I was having a discussion with my Pharmacist friends the other day. They said IM Docs cannot prescribe other specialties' types of medications. Is that true?
I was having a discussion with my Pharmacist friends the other day. They said IM Docs cannot prescribe other specialties' types of medications. Is that true?
A medical board may restrict any doctor from prescribing a certain class of drug. Pharmacists do review every Rx; by law:
http://www.tsbp.state.tx.us/consumer/broch4.htm
I was having a discussion with my Pharmacist friends the other day. They said IM Docs cannot prescribe other specialties' types of medications. Is that true?
to add to the list: class 1 agents: example, cocaine for ENT
I'm not aware of any state that restricts prescribing of certain classes of medications to certain physician specialties as a blanket law.
Just this morning, used 11.4% cocaine in the ED. Right on the bottle, schedule C2.
Schedule C1 have no medical use - like heroin and Quaaludes. Medicinal cocaine is not one of them.
I see that marijuana is class 1. I wonder if in a legal marijuana state, marijuana is downgraded to class 2?
It may be difficult to prescribe Clozaril.
methadone by tx center only
Are there people outside of the psychiatry world who still prescribe clozapine or thorazine???
I still give thorazine sometimes on the BMT service.
AH. I stick with B-52's and if not enough, IM geodon.
Are there people outside of the psychiatry world who still prescribe clozapine or thorazine???
methadone by tx center only
Depends on the indication.
Chronic pain - anyone can do it
Heroin addiction - Treatment centers only
nope...inpatient if the methadone dose is verified, i don't have any problem writing for it...
and as a taper for heroin...write for methadone taper with no problem.
Are there people outside of the psychiatry world who still prescribe clozapine or thorazine???
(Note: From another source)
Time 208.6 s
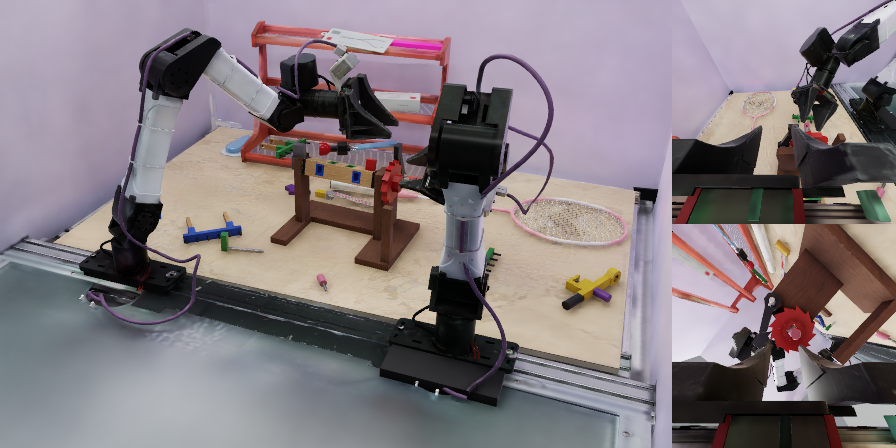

I'm not aware of any state that restricts prescribing of certain classes of medications to certain physician specialties as a blanket law. There are a few medications that require additional education to prescribe per federal law, such as Suboxone, but any physician can take those courses. There are also drugs that have restricted access programs which you have to register for, like isotretinoin or thalidomide, but again, any specialty can enroll..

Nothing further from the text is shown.